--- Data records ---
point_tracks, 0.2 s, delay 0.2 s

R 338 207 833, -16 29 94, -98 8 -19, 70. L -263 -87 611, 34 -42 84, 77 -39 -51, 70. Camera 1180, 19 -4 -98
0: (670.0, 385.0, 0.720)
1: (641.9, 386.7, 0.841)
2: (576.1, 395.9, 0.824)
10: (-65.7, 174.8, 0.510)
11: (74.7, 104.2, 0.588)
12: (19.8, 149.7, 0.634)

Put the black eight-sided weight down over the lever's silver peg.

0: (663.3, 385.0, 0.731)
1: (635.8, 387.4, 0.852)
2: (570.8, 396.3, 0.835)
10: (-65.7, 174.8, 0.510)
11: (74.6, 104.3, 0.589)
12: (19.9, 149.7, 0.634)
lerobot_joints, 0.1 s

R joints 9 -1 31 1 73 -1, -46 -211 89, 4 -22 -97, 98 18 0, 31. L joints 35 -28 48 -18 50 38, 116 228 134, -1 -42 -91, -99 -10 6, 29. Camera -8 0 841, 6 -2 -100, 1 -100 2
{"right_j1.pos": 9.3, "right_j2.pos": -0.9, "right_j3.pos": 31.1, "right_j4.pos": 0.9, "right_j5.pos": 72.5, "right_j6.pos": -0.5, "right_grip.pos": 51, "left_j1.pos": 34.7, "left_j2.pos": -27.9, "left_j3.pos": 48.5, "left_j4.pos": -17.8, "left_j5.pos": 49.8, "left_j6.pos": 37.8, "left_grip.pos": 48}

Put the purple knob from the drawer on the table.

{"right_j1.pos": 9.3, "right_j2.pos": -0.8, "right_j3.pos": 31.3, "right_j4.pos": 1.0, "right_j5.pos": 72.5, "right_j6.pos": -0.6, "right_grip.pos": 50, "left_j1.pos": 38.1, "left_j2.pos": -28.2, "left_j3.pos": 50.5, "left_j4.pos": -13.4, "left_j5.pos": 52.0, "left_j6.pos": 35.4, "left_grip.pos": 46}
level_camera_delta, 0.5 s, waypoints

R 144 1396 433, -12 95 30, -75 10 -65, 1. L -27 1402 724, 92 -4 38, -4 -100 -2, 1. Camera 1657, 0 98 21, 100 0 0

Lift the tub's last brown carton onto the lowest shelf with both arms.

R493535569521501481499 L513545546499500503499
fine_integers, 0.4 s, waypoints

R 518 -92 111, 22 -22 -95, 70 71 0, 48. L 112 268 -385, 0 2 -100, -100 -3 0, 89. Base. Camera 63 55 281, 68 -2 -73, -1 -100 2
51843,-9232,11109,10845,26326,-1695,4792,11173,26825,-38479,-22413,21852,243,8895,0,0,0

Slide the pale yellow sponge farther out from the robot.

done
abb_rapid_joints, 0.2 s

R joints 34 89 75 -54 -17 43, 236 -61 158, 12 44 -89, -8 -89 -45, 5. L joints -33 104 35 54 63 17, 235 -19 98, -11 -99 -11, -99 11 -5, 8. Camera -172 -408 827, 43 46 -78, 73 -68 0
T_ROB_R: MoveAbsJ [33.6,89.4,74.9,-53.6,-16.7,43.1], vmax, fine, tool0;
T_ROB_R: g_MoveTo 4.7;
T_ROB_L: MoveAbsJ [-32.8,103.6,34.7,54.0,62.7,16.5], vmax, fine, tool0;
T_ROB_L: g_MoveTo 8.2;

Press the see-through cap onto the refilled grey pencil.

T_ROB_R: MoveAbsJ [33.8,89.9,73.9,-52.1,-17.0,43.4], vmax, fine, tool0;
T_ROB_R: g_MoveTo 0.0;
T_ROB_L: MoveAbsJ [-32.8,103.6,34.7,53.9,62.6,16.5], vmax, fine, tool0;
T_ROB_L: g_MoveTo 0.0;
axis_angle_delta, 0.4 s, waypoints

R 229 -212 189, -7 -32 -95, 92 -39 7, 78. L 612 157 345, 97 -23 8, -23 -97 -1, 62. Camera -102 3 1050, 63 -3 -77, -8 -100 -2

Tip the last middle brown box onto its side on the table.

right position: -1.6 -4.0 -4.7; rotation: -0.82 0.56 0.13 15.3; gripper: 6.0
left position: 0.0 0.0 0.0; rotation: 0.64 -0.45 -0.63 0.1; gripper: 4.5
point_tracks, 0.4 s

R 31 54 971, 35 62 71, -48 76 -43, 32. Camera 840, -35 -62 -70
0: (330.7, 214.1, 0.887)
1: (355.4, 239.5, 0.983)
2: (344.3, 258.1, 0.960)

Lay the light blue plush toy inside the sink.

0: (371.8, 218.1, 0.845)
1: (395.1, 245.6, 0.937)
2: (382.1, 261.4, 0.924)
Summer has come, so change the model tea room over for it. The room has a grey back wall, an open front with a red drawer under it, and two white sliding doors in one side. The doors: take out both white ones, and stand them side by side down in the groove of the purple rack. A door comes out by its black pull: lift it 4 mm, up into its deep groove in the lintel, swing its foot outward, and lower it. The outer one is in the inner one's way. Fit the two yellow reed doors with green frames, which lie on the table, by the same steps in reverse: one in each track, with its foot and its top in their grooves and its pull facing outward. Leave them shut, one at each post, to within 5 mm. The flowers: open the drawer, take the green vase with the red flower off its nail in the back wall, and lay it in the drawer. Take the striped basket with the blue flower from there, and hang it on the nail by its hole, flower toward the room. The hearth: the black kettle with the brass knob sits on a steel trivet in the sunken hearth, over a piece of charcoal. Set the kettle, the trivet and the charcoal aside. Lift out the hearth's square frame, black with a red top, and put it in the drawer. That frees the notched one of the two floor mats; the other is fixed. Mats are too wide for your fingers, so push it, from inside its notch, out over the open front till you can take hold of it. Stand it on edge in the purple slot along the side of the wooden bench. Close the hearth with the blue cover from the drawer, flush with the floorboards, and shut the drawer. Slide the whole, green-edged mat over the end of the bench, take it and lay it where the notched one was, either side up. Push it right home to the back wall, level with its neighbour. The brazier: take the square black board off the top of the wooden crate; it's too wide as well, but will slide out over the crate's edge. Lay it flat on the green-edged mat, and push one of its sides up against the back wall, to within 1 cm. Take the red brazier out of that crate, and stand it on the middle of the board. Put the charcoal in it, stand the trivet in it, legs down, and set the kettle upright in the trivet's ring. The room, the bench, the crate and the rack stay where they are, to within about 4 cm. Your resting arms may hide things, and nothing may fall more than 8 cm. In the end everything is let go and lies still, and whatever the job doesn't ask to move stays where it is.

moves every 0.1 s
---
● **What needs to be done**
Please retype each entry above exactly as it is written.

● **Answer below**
point_tracks, 0.2 s, delay 0.2 s

R 338 207 833, -16 29 94, -98 8 -19, 70. L -263 -87 611, 34 -42 84, 77 -39 -51, 70. Camera 1180, 19 -4 -98
0: (670.0, 385.0, 0.720)
1: (641.9, 386.7, 0.841)
2: (576.1, 395.9, 0.824)
10: (-65.7, 174.8, 0.510)
11: (74.7, 104.2, 0.588)
12: (19.8, 149.7, 0.634)

Put the black eight-sided weight down over the lever's silver peg.

0: (663.3, 385.0, 0.731)
1: (635.8, 387.4, 0.852)
2: (570.8, 396.3, 0.835)
10: (-65.7, 174.8, 0.510)
11: (74.6, 104.3, 0.589)
12: (19.9, 149.7, 0.634)
lerobot_joints, 0.1 s

R joints 9 -1 31 1 73 -1, -46 -211 89, 4 -22 -97, 98 18 0, 31. L joints 35 -28 48 -18 50 38, 116 228 134, -1 -42 -91, -99 -10 6, 29. Camera -8 0 841, 6 -2 -100, 1 -100 2
{"right_j1.pos": 9.3, "right_j2.pos": -0.9, "right_j3.pos": 31.1, "right_j4.pos": 0.9, "right_j5.pos": 72.5, "right_j6.pos": -0.5, "right_grip.pos": 51, "left_j1.pos": 34.7, "left_j2.pos": -27.9, "left_j3.pos": 48.5, "left_j4.pos": -17.8, "left_j5.pos": 49.8, "left_j6.pos": 37.8, "left_grip.pos": 48}

Put the purple knob from the drawer on the table.

{"right_j1.pos": 9.3, "right_j2.pos": -0.8, "right_j3.pos": 31.3, "right_j4.pos": 1.0, "right_j5.pos": 72.5, "right_j6.pos": -0.6, "right_grip.pos": 50, "left_j1.pos": 38.1, "left_j2.pos": -28.2, "left_j3.pos": 50.5, "left_j4.pos": -13.4, "left_j5.pos": 52.0, "left_j6.pos": 35.4, "left_grip.pos": 46}
level_camera_delta, 0.5 s, waypoints

R 144 1396 433, -12 95 30, -75 10 -65, 1. L -27 1402 724, 92 -4 38, -4 -100 -2, 1. Camera 1657, 0 98 21, 100 0 0

Lift the tub's last brown carton onto the lowest shelf with both arms.

R493535569521501481499 L513545546499500503499
fine_integers, 0.4 s, waypoints

R 518 -92 111, 22 -22 -95, 70 71 0, 48. L 112 268 -385, 0 2 -100, -100 -3 0, 89. Base. Camera 63 55 281, 68 -2 -73, -1 -100 2
51843,-9232,11109,10845,26326,-1695,4792,11173,26825,-38479,-22413,21852,243,8895,0,0,0

Slide the pale yellow sponge farther out from the robot.

done
abb_rapid_joints, 0.2 s

R joints 34 89 75 -54 -17 43, 236 -61 158, 12 44 -89, -8 -89 -45, 5. L joints -33 104 35 54 63 17, 235 -19 98, -11 -99 -11, -99 11 -5, 8. Camera -172 -408 827, 43 46 -78, 73 -68 0
T_ROB_R: MoveAbsJ [33.6,89.4,74.9,-53.6,-16.7,43.1], vmax, fine, tool0;
T_ROB_R: g_MoveTo 4.7;
T_ROB_L: MoveAbsJ [-32.8,103.6,34.7,54.0,62.7,16.5], vmax, fine, tool0;
T_ROB_L: g_MoveTo 8.2;

Press the see-through cap onto the refilled grey pencil.

T_ROB_R: MoveAbsJ [33.8,89.9,73.9,-52.1,-17.0,43.4], vmax, fine, tool0;
T_ROB_R: g_MoveTo 0.0;
T_ROB_L: MoveAbsJ [-32.8,103.6,34.7,53.9,62.6,16.5], vmax, fine, tool0;
T_ROB_L: g_MoveTo 0.0;
axis_angle_delta, 0.4 s, waypoints

R 229 -212 189, -7 -32 -95, 92 -39 7, 78. L 612 157 345, 97 -23 8, -23 -97 -1, 62. Camera -102 3 1050, 63 -3 -77, -8 -100 -2

Tip the last middle brown box onto its side on the table.

right position: -1.6 -4.0 -4.7; rotation: -0.82 0.56 0.13 15.3; gripper: 6.0
left position: 0.0 0.0 0.0; rotation: 0.64 -0.45 -0.63 0.1; gripper: 4.5
point_tracks, 0.4 s

R 31 54 971, 35 62 71, -48 76 -43, 32. Camera 840, -35 -62 -70
0: (330.7, 214.1, 0.887)
1: (355.4, 239.5, 0.983)
2: (344.3, 258.1, 0.960)

Lay the light blue plush toy inside the sink.

0: (371.8, 218.1, 0.845)
1: (395.1, 245.6, 0.937)
2: (382.1, 261.4, 0.924)
Summer has come, so change the model tea room over for it. The room has a grey back wall, an open front with a red drawer under it, and two white sliding doors in one side. The doors: take out both white ones, and stand them side by side down in the groove of the purple rack. A door comes out by its black pull: lift it 4 mm, up into its deep groove in the lintel, swing its foot outward, and lower it. The outer one is in the inner one's way. Fit the two yellow reed doors with green frames, which lie on the table, by the same steps in reverse: one in each track, with its foot and its top in their grooves and its pull facing outward. Leave them shut, one at each post, to within 5 mm. The flowers: open the drawer, take the green vase with the red flower off its nail in the back wall, and lay it in the drawer. Take the striped basket with the blue flower from there, and hang it on the nail by its hole, flower toward the room. The hearth: the black kettle with the brass knob sits on a steel trivet in the sunken hearth, over a piece of charcoal. Set the kettle, the trivet and the charcoal aside. Lift out the hearth's square frame, black with a red top, and put it in the drawer. That frees the notched one of the two floor mats; the other is fixed. Mats are too wide for your fingers, so push it, from inside its notch, out over the open front till you can take hold of it. Stand it on edge in the purple slot along the side of the wooden bench. Close the hearth with the blue cover from the drawer, flush with the floorboards, and shut the drawer. Slide the whole, green-edged mat over the end of the bench, take it and lay it where the notched one was, either side up. Push it right home to the back wall, level with its neighbour. The brazier: take the square black board off the top of the wooden crate; it's too wide as well, but will slide out over the crate's edge. Lay it flat on the green-edged mat, and push one of its sides up against the back wall, to within 1 cm. Take the red brazier out of that crate, and stand it on the middle of the board. Put the charcoal in it, stand the trivet in it, legs down, and set the kettle upright in the trivet's ring. The room, the bench, the crate and the rack stay where they are, to within about 4 cm. Your resting arms may hide things, and nothing may fall more than 8 cm. In the end everything is let go and lies still, and whatever the job doesn't ask to move stays where it is.

moves every 0.1 s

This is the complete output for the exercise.